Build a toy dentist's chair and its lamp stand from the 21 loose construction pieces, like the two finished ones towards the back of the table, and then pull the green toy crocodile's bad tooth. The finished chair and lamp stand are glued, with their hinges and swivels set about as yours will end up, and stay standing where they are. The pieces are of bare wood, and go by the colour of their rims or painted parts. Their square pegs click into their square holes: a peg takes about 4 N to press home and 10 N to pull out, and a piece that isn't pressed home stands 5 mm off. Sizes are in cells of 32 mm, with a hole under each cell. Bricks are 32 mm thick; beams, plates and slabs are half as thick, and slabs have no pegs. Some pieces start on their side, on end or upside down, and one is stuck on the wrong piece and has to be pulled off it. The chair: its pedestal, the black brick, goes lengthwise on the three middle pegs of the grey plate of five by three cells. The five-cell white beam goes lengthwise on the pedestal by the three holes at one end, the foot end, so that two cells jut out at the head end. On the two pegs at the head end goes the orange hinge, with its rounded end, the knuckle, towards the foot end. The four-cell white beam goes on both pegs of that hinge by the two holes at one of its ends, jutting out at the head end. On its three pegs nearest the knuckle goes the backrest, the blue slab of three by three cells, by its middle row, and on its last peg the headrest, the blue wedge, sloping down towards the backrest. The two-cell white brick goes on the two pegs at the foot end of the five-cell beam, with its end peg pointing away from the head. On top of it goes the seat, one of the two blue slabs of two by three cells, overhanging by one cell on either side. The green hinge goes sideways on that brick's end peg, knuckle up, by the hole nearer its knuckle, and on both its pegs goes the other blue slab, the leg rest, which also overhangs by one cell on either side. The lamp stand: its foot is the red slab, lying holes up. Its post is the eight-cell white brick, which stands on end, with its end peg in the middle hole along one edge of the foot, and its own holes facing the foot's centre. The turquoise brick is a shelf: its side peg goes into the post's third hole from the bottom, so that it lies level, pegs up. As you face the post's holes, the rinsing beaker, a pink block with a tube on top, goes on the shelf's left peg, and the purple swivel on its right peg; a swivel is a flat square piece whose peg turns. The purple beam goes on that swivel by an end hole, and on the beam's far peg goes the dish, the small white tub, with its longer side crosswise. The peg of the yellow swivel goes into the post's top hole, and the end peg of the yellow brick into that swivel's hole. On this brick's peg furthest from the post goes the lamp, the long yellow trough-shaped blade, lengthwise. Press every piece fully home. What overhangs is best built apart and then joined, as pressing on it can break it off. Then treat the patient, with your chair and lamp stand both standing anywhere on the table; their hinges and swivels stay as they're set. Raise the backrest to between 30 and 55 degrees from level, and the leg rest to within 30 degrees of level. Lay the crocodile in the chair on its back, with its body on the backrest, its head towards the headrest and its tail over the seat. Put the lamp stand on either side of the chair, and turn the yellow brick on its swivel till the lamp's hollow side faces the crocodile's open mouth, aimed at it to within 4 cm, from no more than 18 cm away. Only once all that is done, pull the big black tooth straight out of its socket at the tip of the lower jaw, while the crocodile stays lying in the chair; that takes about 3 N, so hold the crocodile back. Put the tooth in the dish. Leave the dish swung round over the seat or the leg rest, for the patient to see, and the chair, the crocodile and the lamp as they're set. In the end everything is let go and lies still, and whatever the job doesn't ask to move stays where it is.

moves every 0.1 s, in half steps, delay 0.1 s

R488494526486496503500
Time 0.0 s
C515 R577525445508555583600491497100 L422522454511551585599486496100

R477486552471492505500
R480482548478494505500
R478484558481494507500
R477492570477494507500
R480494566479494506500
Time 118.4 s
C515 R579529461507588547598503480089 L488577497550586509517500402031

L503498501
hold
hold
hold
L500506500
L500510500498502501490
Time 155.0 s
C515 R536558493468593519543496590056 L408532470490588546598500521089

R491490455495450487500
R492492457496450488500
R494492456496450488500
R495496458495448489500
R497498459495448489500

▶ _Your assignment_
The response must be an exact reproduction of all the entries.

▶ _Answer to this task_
Build a toy dentist's chair and its lamp stand from the 21 loose construction pieces, like the two finished ones towards the back of the table, and then pull the green toy crocodile's bad tooth. The finished chair and lamp stand are glued, with their hinges and swivels set about as yours will end up, and stay standing where they are. The pieces are of bare wood, and go by the colour of their rims or painted parts. Their square pegs click into their square holes: a peg takes about 4 N to press home and 10 N to pull out, and a piece that isn't pressed home stands 5 mm off. Sizes are in cells of 32 mm, with a hole under each cell. Bricks are 32 mm thick; beams, plates and slabs are half as thick, and slabs have no pegs. Some pieces start on their side, on end or upside down, and one is stuck on the wrong piece and has to be pulled off it. The chair: its pedestal, the black brick, goes lengthwise on the three middle pegs of the grey plate of five by three cells. The five-cell white beam goes lengthwise on the pedestal by the three holes at one end, the foot end, so that two cells jut out at the head end. On the two pegs at the head end goes the orange hinge, with its rounded end, the knuckle, towards the foot end. The four-cell white beam goes on both pegs of that hinge by the two holes at one of its ends, jutting out at the head end. On its three pegs nearest the knuckle goes the backrest, the blue slab of three by three cells, by its middle row, and on its last peg the headrest, the blue wedge, sloping down towards the backrest. The two-cell white brick goes on the two pegs at the foot end of the five-cell beam, with its end peg pointing away from the head. On top of it goes the seat, one of the two blue slabs of two by three cells, overhanging by one cell on either side. The green hinge goes sideways on that brick's end peg, knuckle up, by the hole nearer its knuckle, and on both its pegs goes the other blue slab, the leg rest, which also overhangs by one cell on either side. The lamp stand: its foot is the red slab, lying holes up. Its post is the eight-cell white brick, which stands on end, with its end peg in the middle hole along one edge of the foot, and its own holes facing the foot's centre. The turquoise brick is a shelf: its side peg goes into the post's third hole from the bottom, so that it lies level, pegs up. As you face the post's holes, the rinsing beaker, a pink block with a tube on top, goes on the shelf's left peg, and the purple swivel on its right peg; a swivel is a flat square piece whose peg turns. The purple beam goes on that swivel by an end hole, and on the beam's far peg goes the dish, the small white tub, with its longer side crosswise. The peg of the yellow swivel goes into the post's top hole, and the end peg of the yellow brick into that swivel's hole. On this brick's peg furthest from the post goes the lamp, the long yellow trough-shaped blade, lengthwise. Press every piece fully home. What overhangs is best built apart and then joined, as pressing on it can break it off. Then treat the patient, with your chair and lamp stand both standing anywhere on the table; their hinges and swivels stay as they're set. Raise the backrest to between 30 and 55 degrees from level, and the leg rest to within 30 degrees of level. Lay the crocodile in the chair on its back, with its body on the backrest, its head towards the headrest and its tail over the seat. Put the lamp stand on either side of the chair, and turn the yellow brick on its swivel till the lamp's hollow side faces the crocodile's open mouth, aimed at it to within 4 cm, from no more than 18 cm away. Only once all that is done, pull the big black tooth straight out of its socket at the tip of the lower jaw, while the crocodile stays lying in the chair; that takes about 3 N, so hold the crocodile back. Put the tooth in the dish. Leave the dish swung round over the seat or the leg rest, for the patient to see, and the chair, the crocodile and the lamp as they're set. In the end everything is let go and lies still, and whatever the job doesn't ask to move stays where it is.

moves every 0.1 s, in half steps, delay 0.1 s

R488494526486496503500
Time 0.0 s
C515 R577525445508555583600491497100 L422522454511551585599486496100

R477486552471492505500
R480482548478494505500
R478484558481494507500
R477492570477494507500
R480494566479494506500
Time 118.4 s
C515 R579529461507588547598503480089 L488577497550586509517500402031

L503498501
hold
hold
hold
L500506500
L500510500498502501490
Time 155.0 s
C515 R536558493468593519543496590056 L408532470490588546598500521089

R491490455495450487500
R492492457496450488500
R494492456496450488500
R495496458495448489500
R497498459495448489500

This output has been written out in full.